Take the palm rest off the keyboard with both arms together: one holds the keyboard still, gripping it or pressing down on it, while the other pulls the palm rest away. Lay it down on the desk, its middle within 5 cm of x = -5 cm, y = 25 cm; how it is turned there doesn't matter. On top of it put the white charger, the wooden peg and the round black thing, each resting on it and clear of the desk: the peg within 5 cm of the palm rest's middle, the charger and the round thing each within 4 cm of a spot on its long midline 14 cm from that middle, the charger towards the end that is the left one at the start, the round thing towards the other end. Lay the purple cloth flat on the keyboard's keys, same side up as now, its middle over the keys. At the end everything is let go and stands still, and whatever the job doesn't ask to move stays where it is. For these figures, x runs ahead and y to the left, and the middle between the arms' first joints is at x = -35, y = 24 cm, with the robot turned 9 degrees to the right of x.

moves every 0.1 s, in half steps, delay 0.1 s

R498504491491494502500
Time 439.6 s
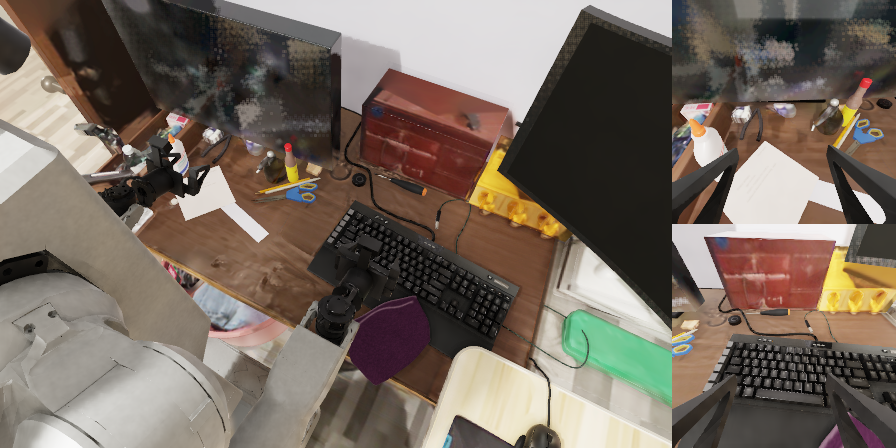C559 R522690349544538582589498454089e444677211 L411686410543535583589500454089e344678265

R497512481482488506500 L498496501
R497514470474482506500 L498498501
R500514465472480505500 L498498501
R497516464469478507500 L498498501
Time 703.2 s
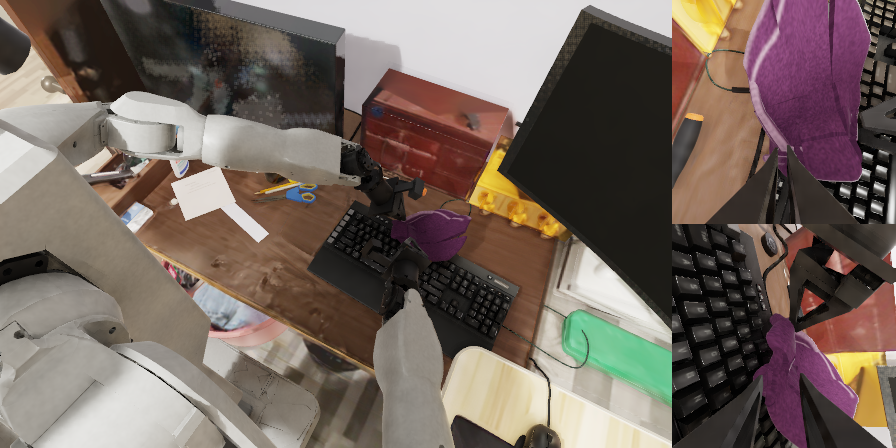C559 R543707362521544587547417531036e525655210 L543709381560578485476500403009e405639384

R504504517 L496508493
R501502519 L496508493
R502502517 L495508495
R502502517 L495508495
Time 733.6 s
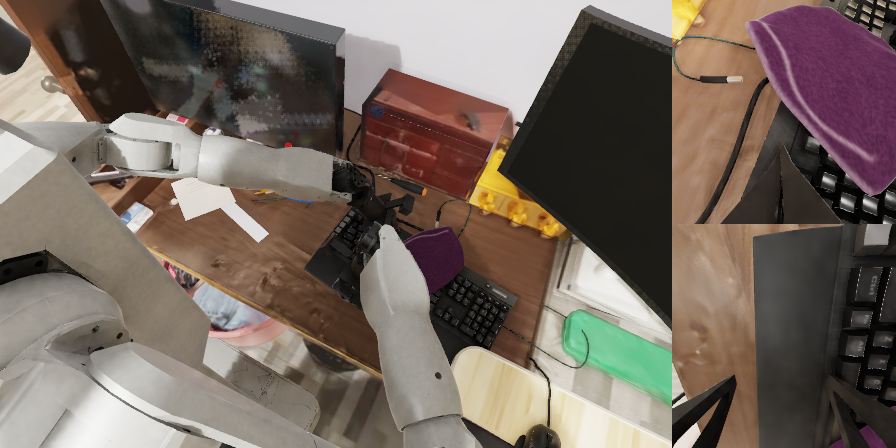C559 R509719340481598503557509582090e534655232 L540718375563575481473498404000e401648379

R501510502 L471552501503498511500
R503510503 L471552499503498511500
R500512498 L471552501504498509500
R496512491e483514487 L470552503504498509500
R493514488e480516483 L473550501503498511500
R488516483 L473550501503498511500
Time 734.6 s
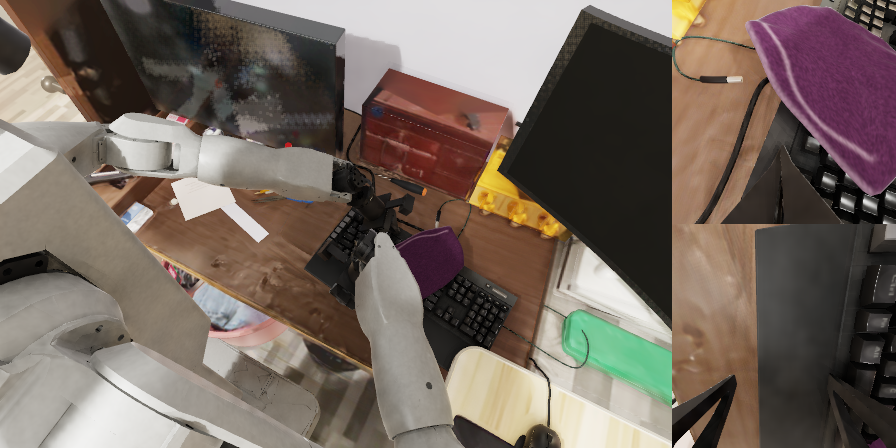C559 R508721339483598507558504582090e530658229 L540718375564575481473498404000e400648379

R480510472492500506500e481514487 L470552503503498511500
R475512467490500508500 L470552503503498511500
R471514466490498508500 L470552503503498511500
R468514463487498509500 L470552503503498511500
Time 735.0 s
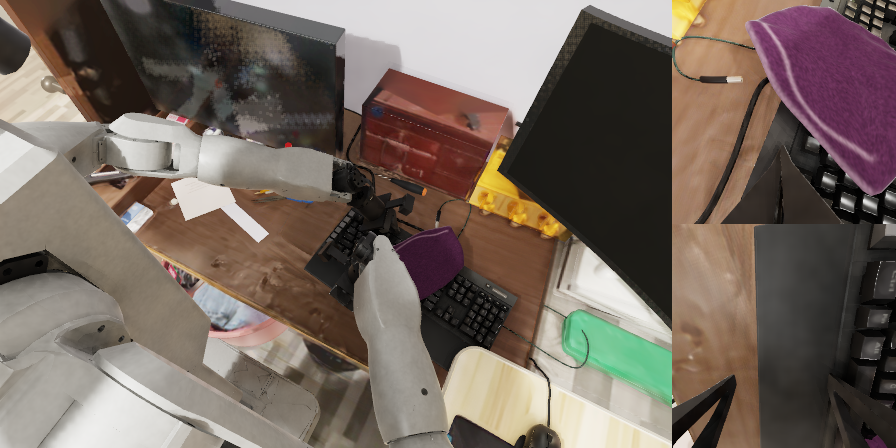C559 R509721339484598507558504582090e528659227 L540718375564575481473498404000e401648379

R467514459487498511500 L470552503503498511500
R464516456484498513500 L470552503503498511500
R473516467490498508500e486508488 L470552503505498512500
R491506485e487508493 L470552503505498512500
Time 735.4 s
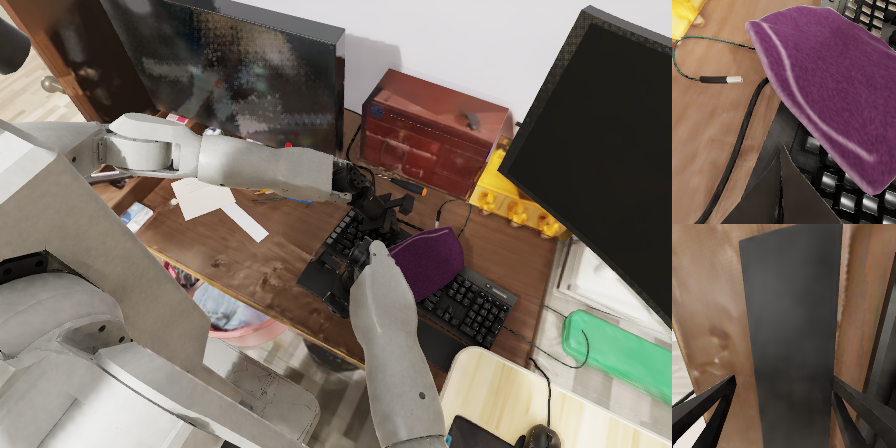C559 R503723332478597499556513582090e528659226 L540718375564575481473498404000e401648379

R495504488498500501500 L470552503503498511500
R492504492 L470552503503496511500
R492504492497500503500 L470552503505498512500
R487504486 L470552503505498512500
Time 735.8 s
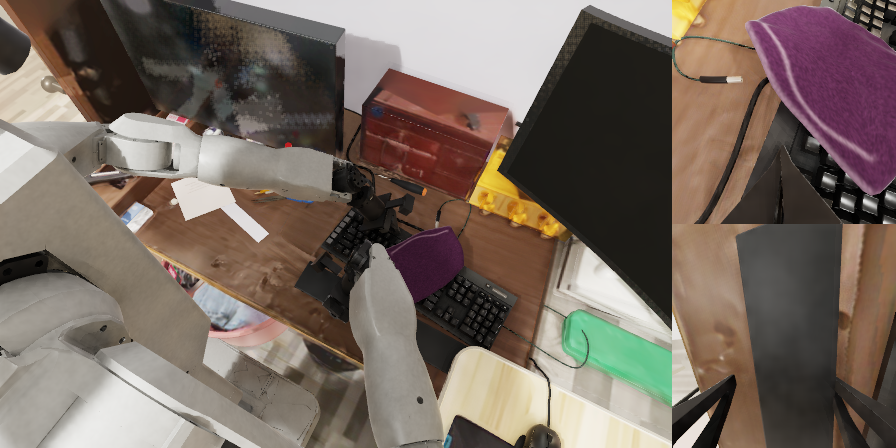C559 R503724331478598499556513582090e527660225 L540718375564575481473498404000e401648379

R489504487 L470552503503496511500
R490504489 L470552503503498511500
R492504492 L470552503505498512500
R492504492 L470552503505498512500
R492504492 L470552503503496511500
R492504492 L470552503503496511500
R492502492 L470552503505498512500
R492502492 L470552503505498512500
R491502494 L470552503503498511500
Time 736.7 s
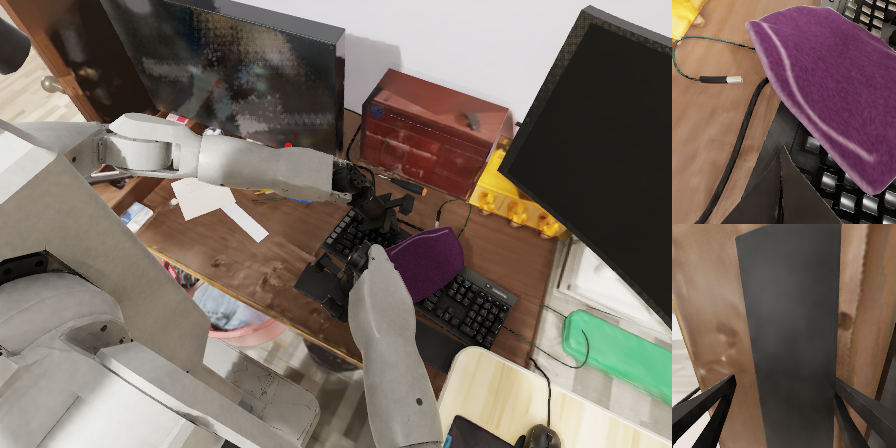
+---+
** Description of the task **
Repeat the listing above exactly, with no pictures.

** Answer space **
Take the palm rest off the keyboard with both arms together: one holds the keyboard still, gripping it or pressing down on it, while the other pulls the palm rest away. Lay it down on the desk, its middle within 5 cm of x = -5 cm, y = 25 cm; how it is turned there doesn't matter. On top of it put the white charger, the wooden peg and the round black thing, each resting on it and clear of the desk: the peg within 5 cm of the palm rest's middle, the charger and the round thing each within 4 cm of a spot on its long midline 14 cm from that middle, the charger towards the end that is the left one at the start, the round thing towards the other end. Lay the purple cloth flat on the keyboard's keys, same side up as now, its middle over the keys. At the end everything is let go and stands still, and whatever the job doesn't ask to move stays where it is. For these figures, x runs ahead and y to the left, and the middle between the arms' first joints is at x = -35, y = 24 cm, with the robot turned 9 degrees to the right of x.

moves every 0.1 s, in half steps, delay 0.1 s

R498504491491494502500
Time 439.6 s
C559 R522690349544538582589498454089e444677211 L411686410543535583589500454089e344678265

R497512481482488506500 L498496501
R497514470474482506500 L498498501
R500514465472480505500 L498498501
R497516464469478507500 L498498501
Time 703.2 s
C559 R543707362521544587547417531036e525655210 L543709381560578485476500403009e405639384

R504504517 L496508493
R501502519 L496508493
R502502517 L495508495
R502502517 L495508495
Time 733.6 s
C559 R509719340481598503557509582090e534655232 L540718375563575481473498404000e401648379

R501510502 L471552501503498511500
R503510503 L471552499503498511500
R500512498 L471552501504498509500
R496512491e483514487 L470552503504498509500
R493514488e480516483 L473550501503498511500
R488516483 L473550501503498511500
Time 734.6 s
C559 R508721339483598507558504582090e530658229 L540718375564575481473498404000e400648379

R480510472492500506500e481514487 L470552503503498511500
R475512467490500508500 L470552503503498511500
R471514466490498508500 L470552503503498511500
R468514463487498509500 L470552503503498511500
Time 735.0 s
C559 R509721339484598507558504582090e528659227 L540718375564575481473498404000e401648379

R467514459487498511500 L470552503503498511500
R464516456484498513500 L470552503503498511500
R473516467490498508500e486508488 L470552503505498512500
R491506485e487508493 L470552503505498512500
Time 735.4 s
C559 R503723332478597499556513582090e528659226 L540718375564575481473498404000e401648379

R495504488498500501500 L470552503503498511500
R492504492 L470552503503496511500
R492504492497500503500 L470552503505498512500
R487504486 L470552503505498512500
Time 735.8 s
C559 R503724331478598499556513582090e527660225 L540718375564575481473498404000e401648379

R489504487 L470552503503496511500
R490504489 L470552503503498511500
R492504492 L470552503505498512500
R492504492 L470552503505498512500
R492504492 L470552503503496511500
R492504492 L470552503503496511500
R492502492 L470552503505498512500
R492502492 L470552503505498512500
R491502494 L470552503503498511500
Time 736.7 s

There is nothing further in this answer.